An employer sets up online training that used to be done during work hours and
tells the employee that from now on they have to do this at home on their own
time. Can they do this? If not where can I find something I can print out?

Asked on October 8, 2018 under Employment Labor Law, Ohio

Answers:

SJZ, Member, New York Bar / FreeAdvice Contributing Attorney

Answered 5 years ago | Contributor

I wrote "meetings," but as you can see from the DOL FAQ sheet, the same principal applies to mandatory training as well. Anything required by your employer is work; only if you do it of your own free will (e.g. choosing to upgrade your qualifications to hopefully get a promotion or better job) is it not work.

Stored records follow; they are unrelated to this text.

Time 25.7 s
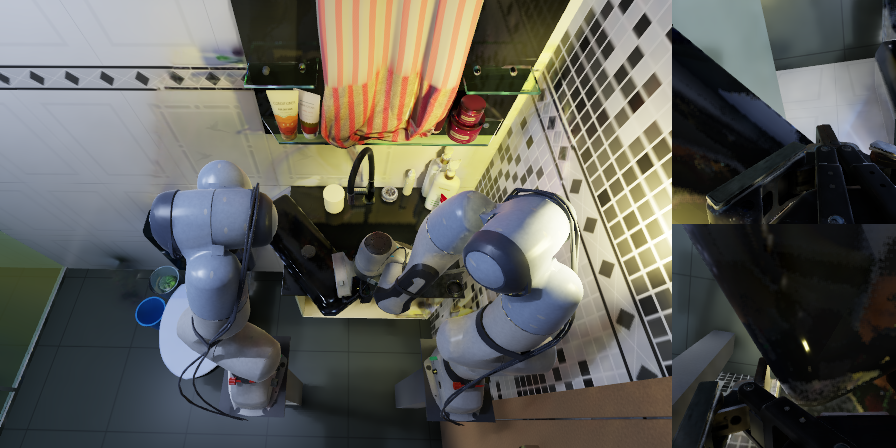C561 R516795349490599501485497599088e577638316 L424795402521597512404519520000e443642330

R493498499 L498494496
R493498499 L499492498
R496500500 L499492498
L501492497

SJZ, Member, New York Bar / FreeAdvice Contributing Attorney

Answered 5 years ago | Contributor

Yes, they have to compensate you. Anything required by the employer must be treated as work time and paid, even if it is offsite and outside normal work hours. At the bottom of this answer is a link to a U.S. Dept. of Labor FAQ sheet addressing the issue; look at the 2nd page, near the top:
 



"Attendance at lectures, meetings, training programs and similar activities need not be counted as working time only if four criteria are met, namely: it is outside normal hours, it is voluntary, not job related, and no other work is concurrently performed"
If it is involuntary--mandatory or required--it does not meet the criteria to not be considered work time; therefore, mandatory meetings are work time and must be paid.